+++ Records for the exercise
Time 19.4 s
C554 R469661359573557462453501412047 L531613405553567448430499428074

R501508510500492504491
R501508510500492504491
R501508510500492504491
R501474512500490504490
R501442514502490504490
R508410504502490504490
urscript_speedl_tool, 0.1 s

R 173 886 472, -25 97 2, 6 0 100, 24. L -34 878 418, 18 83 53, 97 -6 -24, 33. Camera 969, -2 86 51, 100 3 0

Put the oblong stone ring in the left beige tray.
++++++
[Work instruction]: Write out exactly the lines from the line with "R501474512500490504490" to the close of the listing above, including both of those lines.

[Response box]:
R501474512500490504490
R501442514502490504490
R508410504502490504490
urscript_speedl_tool, 0.1 s

R 173 886 472, -25 97 2, 6 0 100, 24. L -34 878 418, 18 83 53, 97 -6 -24, 33. Camera 969, -2 86 51, 100 3 0

Put the oblong stone ring in the left beige tray.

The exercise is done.